En el prólogo de su libro, Mandoki presenta su aproximación, desde las
herramientas de la biología y la semiótica, como una alternativa a una dirección
de la estética que la ha mantenido hasta ahora “postrada con suero intravenoso
caritativamente suministrado por la filosofía analítica” (11). Es difícil negarle
a la estética analítica (hegemónica en el ámbito anglosajón, pero ya no exclu-
siva de este desde hace ya bastantes décadas) el mérito de haber prestigiado la
estética, tradicionalmente relegada a un puesto frívolo y residual en el seno de
las ramas de la filosofía, a partir de la segunda mitad del siglo XX. La estética
semiótica también contribuyó poderosamente a esta rehabilitación, desde otro
ángulo, en esa misma mitad del siglo XX. Por otra parte, es igualmente difícil
negar que la estética analítica fue utilizada para fundamentar algunos de los
excesos hiperconstructivistas, pero no más que la estética semiótica.

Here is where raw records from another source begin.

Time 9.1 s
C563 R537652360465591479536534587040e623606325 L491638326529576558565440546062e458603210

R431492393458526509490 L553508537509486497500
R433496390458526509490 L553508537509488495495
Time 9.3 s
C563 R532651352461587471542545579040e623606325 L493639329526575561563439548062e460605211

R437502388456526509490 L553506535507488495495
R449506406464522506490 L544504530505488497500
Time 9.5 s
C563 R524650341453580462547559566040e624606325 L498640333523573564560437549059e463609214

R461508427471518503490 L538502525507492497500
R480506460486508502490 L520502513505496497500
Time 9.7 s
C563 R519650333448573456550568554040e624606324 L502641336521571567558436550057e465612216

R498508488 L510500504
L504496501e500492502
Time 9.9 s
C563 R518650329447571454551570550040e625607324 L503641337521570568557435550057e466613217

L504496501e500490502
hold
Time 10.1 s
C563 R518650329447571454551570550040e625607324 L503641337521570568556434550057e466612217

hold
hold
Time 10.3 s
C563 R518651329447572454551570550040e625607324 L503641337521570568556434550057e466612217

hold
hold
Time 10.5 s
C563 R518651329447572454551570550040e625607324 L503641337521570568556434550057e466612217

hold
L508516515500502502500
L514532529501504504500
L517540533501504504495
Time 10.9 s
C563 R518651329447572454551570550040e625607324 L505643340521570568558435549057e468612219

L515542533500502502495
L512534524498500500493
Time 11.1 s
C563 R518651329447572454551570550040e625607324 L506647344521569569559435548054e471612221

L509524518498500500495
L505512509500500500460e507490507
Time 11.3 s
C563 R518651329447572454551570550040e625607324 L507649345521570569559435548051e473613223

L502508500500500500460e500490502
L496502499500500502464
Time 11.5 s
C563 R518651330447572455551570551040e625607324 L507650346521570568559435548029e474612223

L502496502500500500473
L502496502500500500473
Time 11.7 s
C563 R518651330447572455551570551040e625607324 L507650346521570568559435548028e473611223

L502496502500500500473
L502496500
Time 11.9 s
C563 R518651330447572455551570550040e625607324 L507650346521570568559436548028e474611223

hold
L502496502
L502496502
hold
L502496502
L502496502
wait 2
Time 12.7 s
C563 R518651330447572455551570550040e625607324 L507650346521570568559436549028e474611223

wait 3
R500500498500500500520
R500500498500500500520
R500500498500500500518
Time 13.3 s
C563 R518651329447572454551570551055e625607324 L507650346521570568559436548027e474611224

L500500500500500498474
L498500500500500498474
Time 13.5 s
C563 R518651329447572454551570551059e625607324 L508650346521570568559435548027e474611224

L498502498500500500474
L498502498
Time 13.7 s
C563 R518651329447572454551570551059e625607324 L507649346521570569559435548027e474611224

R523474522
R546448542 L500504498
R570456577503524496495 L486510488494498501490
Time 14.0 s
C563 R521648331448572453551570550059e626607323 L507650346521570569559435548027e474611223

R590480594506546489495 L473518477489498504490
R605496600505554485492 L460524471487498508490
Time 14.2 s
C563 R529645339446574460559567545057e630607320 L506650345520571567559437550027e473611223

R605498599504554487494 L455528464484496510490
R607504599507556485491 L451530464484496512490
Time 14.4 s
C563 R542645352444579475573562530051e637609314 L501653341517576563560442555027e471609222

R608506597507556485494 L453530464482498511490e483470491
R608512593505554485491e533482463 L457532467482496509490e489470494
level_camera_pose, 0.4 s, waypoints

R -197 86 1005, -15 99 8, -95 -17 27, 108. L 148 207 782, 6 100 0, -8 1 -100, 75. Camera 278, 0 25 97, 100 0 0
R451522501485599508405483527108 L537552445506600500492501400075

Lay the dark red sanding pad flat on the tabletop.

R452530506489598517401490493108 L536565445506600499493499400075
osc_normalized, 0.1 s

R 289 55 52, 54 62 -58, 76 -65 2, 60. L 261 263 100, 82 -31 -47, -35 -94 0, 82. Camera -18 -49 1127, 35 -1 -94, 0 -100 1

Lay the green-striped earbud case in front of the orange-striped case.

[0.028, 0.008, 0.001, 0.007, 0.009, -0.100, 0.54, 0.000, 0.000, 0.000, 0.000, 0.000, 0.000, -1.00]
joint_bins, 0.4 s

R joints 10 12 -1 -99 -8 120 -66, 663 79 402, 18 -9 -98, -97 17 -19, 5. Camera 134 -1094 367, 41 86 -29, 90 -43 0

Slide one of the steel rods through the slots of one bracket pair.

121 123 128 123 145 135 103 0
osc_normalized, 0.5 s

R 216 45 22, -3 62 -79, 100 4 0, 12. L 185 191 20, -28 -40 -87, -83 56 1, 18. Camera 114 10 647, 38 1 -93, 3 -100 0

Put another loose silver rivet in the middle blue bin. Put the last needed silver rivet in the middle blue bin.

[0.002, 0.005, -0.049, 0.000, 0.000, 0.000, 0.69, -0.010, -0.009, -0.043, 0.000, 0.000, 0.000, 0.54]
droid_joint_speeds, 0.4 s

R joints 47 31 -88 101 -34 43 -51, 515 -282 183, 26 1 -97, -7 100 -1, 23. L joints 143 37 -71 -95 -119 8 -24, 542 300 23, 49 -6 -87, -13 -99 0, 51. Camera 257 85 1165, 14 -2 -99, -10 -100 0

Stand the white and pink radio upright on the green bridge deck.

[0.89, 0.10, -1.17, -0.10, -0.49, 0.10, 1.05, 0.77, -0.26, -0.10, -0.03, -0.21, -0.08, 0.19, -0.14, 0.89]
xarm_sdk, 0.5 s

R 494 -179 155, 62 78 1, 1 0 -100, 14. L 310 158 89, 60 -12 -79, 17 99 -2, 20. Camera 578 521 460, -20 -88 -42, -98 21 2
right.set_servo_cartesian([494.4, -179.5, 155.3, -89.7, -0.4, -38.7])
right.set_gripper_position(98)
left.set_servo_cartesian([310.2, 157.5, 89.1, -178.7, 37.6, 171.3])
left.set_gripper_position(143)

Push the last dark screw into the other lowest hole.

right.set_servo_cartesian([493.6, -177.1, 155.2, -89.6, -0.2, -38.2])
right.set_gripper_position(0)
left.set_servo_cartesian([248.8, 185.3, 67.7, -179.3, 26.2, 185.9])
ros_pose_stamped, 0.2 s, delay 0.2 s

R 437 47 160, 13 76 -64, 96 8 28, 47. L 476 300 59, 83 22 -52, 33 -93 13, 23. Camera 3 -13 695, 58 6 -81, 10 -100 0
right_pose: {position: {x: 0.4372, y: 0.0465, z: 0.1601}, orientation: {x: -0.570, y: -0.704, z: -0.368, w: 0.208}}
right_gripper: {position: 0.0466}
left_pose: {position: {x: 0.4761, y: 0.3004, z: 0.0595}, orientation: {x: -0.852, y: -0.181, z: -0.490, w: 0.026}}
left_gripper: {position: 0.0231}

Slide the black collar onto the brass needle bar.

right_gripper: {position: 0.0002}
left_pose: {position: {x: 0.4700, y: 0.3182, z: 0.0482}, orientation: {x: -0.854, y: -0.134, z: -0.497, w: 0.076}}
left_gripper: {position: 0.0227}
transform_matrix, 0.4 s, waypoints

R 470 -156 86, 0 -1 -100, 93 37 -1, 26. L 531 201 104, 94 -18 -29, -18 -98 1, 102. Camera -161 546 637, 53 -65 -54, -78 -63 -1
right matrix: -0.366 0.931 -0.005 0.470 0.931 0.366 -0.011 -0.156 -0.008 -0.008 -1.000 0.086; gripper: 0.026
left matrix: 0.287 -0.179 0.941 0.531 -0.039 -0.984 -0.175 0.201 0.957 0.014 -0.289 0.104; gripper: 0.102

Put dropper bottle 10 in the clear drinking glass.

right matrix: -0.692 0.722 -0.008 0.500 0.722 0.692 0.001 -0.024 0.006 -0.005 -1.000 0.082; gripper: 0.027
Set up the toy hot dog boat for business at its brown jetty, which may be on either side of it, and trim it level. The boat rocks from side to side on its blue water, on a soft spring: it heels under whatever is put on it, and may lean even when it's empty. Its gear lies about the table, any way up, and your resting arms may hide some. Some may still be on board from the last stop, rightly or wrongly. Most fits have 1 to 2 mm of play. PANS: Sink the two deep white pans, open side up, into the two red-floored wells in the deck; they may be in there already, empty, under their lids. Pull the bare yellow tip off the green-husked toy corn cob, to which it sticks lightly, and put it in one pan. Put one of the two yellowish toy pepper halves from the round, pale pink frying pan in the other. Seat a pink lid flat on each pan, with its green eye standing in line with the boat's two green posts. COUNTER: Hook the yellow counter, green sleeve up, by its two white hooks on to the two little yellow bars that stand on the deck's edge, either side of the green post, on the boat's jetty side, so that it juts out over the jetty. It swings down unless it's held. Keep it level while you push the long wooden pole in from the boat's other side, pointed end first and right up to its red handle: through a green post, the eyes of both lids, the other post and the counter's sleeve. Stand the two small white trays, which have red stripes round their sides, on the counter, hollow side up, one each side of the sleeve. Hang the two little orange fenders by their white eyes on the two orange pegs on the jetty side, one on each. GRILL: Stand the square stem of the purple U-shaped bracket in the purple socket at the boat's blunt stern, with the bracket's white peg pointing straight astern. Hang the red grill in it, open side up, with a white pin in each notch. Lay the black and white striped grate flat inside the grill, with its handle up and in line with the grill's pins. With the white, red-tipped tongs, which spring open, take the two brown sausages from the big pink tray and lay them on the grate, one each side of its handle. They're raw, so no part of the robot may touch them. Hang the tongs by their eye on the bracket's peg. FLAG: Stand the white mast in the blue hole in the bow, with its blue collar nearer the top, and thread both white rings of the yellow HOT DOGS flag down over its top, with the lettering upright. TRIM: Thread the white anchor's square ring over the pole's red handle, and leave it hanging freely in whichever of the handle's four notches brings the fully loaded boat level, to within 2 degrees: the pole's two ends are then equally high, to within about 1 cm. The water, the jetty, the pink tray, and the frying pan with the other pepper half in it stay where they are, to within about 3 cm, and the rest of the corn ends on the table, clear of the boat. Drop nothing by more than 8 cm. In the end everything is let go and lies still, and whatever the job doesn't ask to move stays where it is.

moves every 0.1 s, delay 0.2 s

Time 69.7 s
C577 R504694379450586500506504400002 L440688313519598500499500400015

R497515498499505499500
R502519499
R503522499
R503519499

Dejando
aparte las reivindicaciones de escuela y las cuestiones de mérito y demérito,
me parece importante destacar que la estética analítica no está nada lejos de la
tarea disolutoria de dualismos forzados que Mandoki propone en su estética
biosemiótica. Su arqueología reconstructiva del grado cero de la estética tiene
como objetivo, a fin de cuentas, el análisis de los vínculos de los valores artísticos
con los valores estéticos, del gusto con lo estético, de los valores estéticos y los
no-estéticos (cognitivos, morales, etc.), de la apreciación por relación al juicio,
entre otros. Son, de hecho, los mismos problemas que podemos encontrar en el
corazón de la producción reflexiva de la estética analítica. En ese contexto en
el que toma sentido su particular manera de ajustar cuentas con el padre Kant,
cuando Mandoki observa que “[r]esulta una ironía que la objetividad buscada
por Kant [en la Crítica del juicio] finalmente se hallara no en el juicio sino en
el prejuicio estético. El prejuicio estético es la tendencia a percibir, resaltar y
valorar ciertos aspectos o patrones de la masa amorfa del entorno e inadvertir
otros” (267). Personalmente, me llama la atención (y me complace) su definición
aspectista del prejuicio estético, pero no puedo dejar de subrayar cómo, por
ejemplo, la afirmación de Mandoki, en su contexto teórico, constituye un modo
de respuesta al problema nodal de la objetividad del juicio estético y sus raíces
kantianas que ha ocupado, ocupa y seguirá ocupando a la estética filosófica (no
solo a la estética analítica) en el panorama actual. Y es precisamente el modo
de respuesta, más que la propia tesis argumentada, lo que creo que resulta par-
ticularmente sugerente y enriquecedor en este libro.